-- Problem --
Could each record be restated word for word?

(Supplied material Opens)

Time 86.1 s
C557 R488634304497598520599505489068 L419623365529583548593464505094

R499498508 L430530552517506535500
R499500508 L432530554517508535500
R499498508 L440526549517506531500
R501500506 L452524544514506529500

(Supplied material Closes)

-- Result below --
Time 86.1 s
C557 R488634304497598520599505489068 L419623365529583548593464505094

R499498508 L430530552517506535500
R499500508 L432530554517508535500
R499498508 L440526549517506531500
R501500506 L452524544514506529500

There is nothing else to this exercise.